A esse respeito, confira-se trecho do voto do Ministro Cesar Asfor Rocha no REsp 1.299.303/SC, verbis:

Os dois primeiros [Estado-concedente e concessionária], observo, ao longo de toda a exploração do serviço de fornecimento de energia elétrica, de competência da União (art. 21, inciso XI, alínea “b”, da CF/8), trabalham em conjunto, estando a concessionária em uma posição de quase total submissão, sob pena de rescisão do contrato de concessão na hipótese de desrespeito a alguma diretriz, política pública, projeto ou norma imposta pelo Estado- concedente. Politicamente, portanto, nas relações contratuais em geral estabelecidas com o poder público, a concessionária sempre evitará embates desgastantes e que gerem prejuízos aos serviços ou aos interesses públicos. [...]

Veja-se que, quando se trata de “criação ou alteração” de tributos, devendo-se incluir aí as modificações na forma de calcular e na base de cálculo, a concessionária encontra-se sempre protegida, impondo a lei nesses casos, para preservar o “equilíbrio econômico-financeiro”, a majoração da tarifa. Sob esse enfoque é que o Estado-cedente e a concessionária do serviço público encontram-se lado a lado, no mesmo polo, em situação absolutamente cômoda e sem desavenças, inviabilizando qualquer litígio em casos como o presente. O consumidor da energia elétrica, por sua vez, observada a mencionada relação paradisíaca concedente/concessionária, fica relegado e totalmente prejudicado e desprotegido. Esse quadro revela que a concessionária assume o papel de contribuinte de direto apenas “formalmente”, assim como o consumidor também assume a posição de contribuinte de fato em caráter meramente “formal”.99

De tudo o que foi exposto, conclui-se que a jurisprudência atual do STJ nega ao “contribuinte de fato” o direito à restituição de tributo pago indevidamente sob o fundamento de que não participa da relação-jurídico tributária e, portanto, não possui legitimidade ativa para fazê-lo. Entretanto, no que se refere ao consumidor de energia elétrica, por se tratar de serviço público explorado sob regime de concessão, regido por normas próprias, as quais implicam a existência de relações peculiares entre o Estado-

concedente e o concessionário e entre este e o consumidor final, é possível ao “contribuinte de fato” a discussão acerca da validade da obrigação tributária, bem como a restituição do indébito.

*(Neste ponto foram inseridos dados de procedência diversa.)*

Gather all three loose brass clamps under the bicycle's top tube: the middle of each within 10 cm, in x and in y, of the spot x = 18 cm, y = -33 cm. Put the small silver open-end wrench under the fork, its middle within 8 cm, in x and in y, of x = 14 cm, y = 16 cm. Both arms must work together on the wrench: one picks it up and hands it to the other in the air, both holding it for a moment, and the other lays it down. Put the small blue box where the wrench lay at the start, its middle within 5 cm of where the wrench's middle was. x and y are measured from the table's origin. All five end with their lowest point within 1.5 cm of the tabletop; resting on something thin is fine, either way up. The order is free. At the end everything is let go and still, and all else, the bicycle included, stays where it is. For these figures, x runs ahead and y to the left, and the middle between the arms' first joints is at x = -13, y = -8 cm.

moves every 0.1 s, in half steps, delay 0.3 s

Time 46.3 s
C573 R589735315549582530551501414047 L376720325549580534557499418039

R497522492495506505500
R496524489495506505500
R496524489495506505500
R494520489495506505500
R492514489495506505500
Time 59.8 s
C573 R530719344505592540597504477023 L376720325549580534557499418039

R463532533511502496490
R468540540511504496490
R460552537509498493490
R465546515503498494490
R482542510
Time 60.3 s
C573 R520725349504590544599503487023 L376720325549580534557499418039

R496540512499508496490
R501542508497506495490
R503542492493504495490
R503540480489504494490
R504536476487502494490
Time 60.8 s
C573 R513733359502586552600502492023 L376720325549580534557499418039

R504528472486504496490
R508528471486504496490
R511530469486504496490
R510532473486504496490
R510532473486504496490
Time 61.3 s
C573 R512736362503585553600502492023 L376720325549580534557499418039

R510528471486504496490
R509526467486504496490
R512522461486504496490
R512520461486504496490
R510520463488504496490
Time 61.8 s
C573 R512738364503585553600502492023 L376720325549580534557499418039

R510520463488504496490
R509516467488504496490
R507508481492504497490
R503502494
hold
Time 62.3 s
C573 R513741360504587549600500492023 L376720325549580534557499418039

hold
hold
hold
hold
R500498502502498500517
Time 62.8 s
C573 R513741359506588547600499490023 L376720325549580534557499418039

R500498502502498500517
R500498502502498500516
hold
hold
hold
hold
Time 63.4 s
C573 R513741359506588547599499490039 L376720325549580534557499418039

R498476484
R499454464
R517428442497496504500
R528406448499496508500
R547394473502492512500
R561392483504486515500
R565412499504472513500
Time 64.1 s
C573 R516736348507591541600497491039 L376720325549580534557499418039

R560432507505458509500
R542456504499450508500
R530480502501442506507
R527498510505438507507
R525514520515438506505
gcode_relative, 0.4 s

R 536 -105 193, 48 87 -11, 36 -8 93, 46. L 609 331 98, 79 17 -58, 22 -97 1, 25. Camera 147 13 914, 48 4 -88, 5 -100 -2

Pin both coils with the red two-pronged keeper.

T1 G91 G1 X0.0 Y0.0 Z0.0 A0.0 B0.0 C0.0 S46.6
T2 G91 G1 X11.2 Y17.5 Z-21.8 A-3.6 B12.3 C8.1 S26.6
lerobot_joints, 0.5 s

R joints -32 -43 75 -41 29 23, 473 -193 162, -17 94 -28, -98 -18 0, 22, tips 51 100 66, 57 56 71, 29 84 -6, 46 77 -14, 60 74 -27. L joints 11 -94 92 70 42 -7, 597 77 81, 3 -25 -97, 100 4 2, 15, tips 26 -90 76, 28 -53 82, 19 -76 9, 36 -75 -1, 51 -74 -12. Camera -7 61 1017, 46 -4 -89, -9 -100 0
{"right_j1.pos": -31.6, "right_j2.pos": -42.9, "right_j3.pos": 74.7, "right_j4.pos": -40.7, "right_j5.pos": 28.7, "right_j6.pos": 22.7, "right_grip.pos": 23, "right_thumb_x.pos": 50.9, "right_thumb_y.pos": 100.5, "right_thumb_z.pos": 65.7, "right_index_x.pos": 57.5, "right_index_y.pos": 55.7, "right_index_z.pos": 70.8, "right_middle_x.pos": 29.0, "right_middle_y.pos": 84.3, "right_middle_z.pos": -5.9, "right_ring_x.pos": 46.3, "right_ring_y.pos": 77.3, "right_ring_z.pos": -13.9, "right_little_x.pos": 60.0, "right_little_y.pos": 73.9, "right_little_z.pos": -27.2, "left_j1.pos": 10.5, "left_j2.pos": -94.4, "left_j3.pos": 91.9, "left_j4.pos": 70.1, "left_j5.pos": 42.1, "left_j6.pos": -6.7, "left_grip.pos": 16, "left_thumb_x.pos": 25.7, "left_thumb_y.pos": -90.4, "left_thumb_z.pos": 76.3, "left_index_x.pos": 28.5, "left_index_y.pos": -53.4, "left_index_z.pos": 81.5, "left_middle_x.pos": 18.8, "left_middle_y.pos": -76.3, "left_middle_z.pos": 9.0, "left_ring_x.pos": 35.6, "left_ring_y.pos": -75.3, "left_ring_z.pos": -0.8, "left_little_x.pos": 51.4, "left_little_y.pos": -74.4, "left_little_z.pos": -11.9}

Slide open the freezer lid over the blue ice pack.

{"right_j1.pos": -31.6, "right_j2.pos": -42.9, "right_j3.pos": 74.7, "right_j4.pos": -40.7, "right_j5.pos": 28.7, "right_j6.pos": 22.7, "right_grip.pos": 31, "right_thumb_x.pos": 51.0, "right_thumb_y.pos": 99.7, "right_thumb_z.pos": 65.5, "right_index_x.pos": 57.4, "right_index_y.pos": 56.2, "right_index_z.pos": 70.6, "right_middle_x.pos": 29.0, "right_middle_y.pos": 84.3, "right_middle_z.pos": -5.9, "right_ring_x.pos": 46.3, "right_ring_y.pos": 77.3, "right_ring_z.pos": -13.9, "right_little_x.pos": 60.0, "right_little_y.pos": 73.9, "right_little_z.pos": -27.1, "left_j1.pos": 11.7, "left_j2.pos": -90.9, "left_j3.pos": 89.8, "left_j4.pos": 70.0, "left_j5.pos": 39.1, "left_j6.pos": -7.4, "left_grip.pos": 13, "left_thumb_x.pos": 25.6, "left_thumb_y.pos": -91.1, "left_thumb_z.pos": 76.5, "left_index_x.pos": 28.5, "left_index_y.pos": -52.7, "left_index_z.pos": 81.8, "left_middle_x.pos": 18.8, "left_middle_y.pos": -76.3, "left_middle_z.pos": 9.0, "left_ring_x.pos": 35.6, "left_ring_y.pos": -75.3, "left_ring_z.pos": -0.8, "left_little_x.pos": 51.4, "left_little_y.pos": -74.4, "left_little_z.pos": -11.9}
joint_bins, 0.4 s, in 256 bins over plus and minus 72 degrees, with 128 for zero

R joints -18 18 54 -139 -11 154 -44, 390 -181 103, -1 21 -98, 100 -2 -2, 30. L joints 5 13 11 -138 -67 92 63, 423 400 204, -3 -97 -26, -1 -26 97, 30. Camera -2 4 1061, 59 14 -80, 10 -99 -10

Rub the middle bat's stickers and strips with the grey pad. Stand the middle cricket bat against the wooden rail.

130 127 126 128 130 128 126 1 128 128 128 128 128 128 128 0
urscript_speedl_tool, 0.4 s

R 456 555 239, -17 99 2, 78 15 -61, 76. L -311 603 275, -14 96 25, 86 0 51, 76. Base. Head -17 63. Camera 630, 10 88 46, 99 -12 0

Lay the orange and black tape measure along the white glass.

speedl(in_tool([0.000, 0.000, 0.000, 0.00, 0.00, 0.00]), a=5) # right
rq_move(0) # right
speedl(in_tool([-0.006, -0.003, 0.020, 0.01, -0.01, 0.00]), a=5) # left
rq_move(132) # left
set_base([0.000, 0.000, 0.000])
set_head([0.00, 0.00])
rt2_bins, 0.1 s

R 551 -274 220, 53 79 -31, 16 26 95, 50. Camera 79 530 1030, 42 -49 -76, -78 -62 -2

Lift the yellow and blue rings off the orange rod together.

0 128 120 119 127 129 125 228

4 ANÁLISE CRÍTICA DAS PREMISSAS ADOTADAS PELA JURISPRUDÊNCIA

Tomando-se por base o que foi exposto até o presente momento, observa-se que a aplicação do art. 166 do CTN nos moldes delineados pela jurisprudência, em vez de garantir a restituição ao cidadão que pagou tributo indevido, torna efetivamente impossível a repetição do indébito, seja ao “contribuinte de direito”, seja ao “contribuinte de fato”. Estimula-se, nas palavras de Hugo de Brito Machado, a “inconstitucionalidade útil” , ou seja, “a produção de lei tributárias inconstitucionais que seriam úteis para os governantes, no sentido de que podem elevar a arrecadação, e mesmo quando declarada a inconstitucionalidade os valores arrecadados não serão restituídos”.100

Nesse contexto, o objetivo deste capítulo é desconstruir as premissas errôneas nas quais a jurisprudência alicerçou-se para exprimir seus entendimentos. Busca-se demonstrar que a interpretação atual não se coaduna com uma visão sistemática da legislação pátria. Ademais, não obedece aos ditames de um Estado Democrático de Direito, nos quais o Estado submete-se às leis, na medida em que permite que a Fazenda Pública se aproprie de valores que tenham sido pagos extrapolando-se as limitações constitucionais ao poder de tributar.

Todavia, o que se defenderá não é a completa inconstitucionalidade do dispostivo, embora a interpretação atual da jurisprudência conduza a esse raciocínio. Procurar-se-á demonstrar que é possível conferir à norma em cotejo uma interpretação conforme a Constituição e que esteja, portanto, em consonância com todo o sistema jurídico tributário brasileiro.